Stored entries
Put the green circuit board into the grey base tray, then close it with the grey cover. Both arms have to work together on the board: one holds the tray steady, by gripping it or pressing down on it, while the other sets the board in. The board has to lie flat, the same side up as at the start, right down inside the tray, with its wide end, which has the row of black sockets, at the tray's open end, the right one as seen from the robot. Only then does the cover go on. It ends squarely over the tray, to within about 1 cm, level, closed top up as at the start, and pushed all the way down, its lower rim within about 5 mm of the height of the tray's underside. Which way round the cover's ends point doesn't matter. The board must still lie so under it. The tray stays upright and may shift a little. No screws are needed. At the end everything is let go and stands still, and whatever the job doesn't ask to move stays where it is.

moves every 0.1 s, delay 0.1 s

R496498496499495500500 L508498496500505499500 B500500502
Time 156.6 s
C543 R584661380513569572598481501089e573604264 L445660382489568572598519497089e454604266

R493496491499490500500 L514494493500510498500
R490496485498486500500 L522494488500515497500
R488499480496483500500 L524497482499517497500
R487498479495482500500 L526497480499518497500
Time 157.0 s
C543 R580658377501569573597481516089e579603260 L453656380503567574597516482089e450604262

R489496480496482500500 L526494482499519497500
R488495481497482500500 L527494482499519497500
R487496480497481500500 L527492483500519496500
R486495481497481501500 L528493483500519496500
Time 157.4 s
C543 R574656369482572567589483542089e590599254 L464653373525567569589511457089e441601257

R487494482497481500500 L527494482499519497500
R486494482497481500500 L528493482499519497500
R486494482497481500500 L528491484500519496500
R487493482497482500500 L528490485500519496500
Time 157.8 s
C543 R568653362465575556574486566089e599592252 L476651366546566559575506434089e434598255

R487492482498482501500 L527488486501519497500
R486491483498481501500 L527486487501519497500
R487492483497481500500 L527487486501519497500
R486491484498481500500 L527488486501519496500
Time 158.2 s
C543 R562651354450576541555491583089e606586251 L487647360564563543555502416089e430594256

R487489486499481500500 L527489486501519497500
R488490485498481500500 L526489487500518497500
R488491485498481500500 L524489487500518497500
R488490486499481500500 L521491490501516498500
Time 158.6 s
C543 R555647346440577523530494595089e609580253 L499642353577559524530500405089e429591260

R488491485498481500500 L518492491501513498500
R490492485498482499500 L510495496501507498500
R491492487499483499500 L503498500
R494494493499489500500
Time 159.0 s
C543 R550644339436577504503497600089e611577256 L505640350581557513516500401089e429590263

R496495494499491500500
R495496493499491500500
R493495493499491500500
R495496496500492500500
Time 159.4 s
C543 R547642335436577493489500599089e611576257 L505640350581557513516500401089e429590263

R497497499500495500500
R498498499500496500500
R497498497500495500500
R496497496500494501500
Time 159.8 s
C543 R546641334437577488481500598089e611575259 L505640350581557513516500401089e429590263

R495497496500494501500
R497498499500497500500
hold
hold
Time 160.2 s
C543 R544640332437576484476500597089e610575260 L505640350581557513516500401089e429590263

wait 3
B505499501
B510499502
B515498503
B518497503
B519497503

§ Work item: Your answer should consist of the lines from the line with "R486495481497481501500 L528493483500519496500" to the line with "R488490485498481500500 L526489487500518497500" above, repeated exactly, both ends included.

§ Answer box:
R486495481497481501500 L528493483500519496500
Time 157.4 s
C543 R574656369482572567589483542089e590599254 L464653373525567569589511457089e441601257

R487494482497481500500 L527494482499519497500
R486494482497481500500 L528493482499519497500
R486494482497481500500 L528491484500519496500
R487493482497482500500 L528490485500519496500
Time 157.8 s
C543 R568653362465575556574486566089e599592252 L476651366546566559575506434089e434598255

R487492482498482501500 L527488486501519497500
R486491483498481501500 L527486487501519497500
R487492483497481500500 L527487486501519497500
R486491484498481500500 L527488486501519496500
Time 158.2 s
C543 R562651354450576541555491583089e606586251 L487647360564563543555502416089e430594256

R487489486499481500500 L527489486501519497500
R488490485498481500500 L526489487500518497500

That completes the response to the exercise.